In a small bowl, mix together yogurt, mustard, lemon juice, and capers.  Add in eggs.  Carefully fold the eggs into the mixture with a rubber spatula or spoon.  Don't overwork it.  Add sea salt and pepper.  Taste and adjust seasoning if needed.  Serve between slices of bread or make open faced sandwiches.  Serves 4. 


Sue/the view from great island said...

I love this---those eggs are amazing. I think I will use that mayo-free dressing idea for other salads as well, thanks!

Eileen said...

Ooh, I love egg salad, but I also agree that most of the deli and especially supermarket versions are just awful. I like to make mine with roughly chopped eggs and lots of dill, and I'll definitely have to try swapping the mayo for yogurt.

Super glad to see those beautiful barely-cooked yolks! Now that is what a hard-boiled egg should look like.

Amy said...

Wow what a beautifully boiled egg! I'm like you though stephanie... no "expert" on egg salad sandwiches (haha but yeah, really, who is?) but I enjoy mine almost the exact same way you do -- capers, lemon, greek yogurt, but no red onion and add thyme. Here's to egg salad sandwiches that do eggs justice. :)

Abby said...

What beautiful eggs! Completely agree when you have such an outstanding ingredient you have to let it shine. Can't wait to try out the yogurt!

Anonymous said...

Yoghurt, mustard and onions! This is a new egg-mayp-without-mayo salad for me! Btw, I have just passed on the Kreativ Blogger award to you. You might already have them but here you go again!
For Details:

Epicurea said...

these are beautiful eggs - really can't wait for easter! and thanks for sharing the recipe, i love egg salad and this is a great way to make it healthier!

kyleen said...

I feel the same way as you. Egg salad sandwiched just kind of... put me off. The last one I had was really watery and kind of slimy. I bet that the freshness and quality of the eggs really makes a huge difference in taste and texture. I need to get my hand on some fresh eggs!
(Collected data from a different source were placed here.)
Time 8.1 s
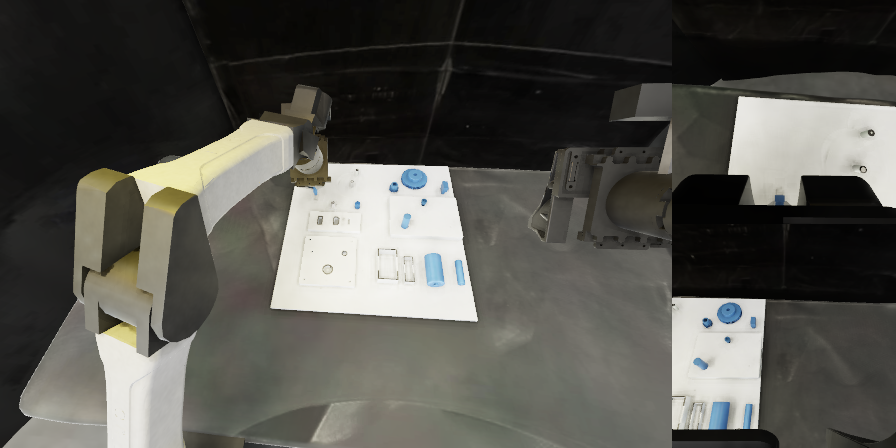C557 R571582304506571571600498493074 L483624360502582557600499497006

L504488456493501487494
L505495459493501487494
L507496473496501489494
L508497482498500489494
Your sandwich looks delicious!

Margarita said...

I love home made egg salad... Especially ones that use Greek yogurt instead of mayo. Eggs are great... Icook with them everyday, for breakfasts, desserts, dinners, and egg sandwiches. Love this idea of not mashing eggs. They look so much more appealing that way. My mom used to cut hers carefully into teeny pieces. Beautiful post on giving more credit to eggs and nice chicken farmers.

Colleen @ Culinary Colleen said...

I love how simple and healthy this is!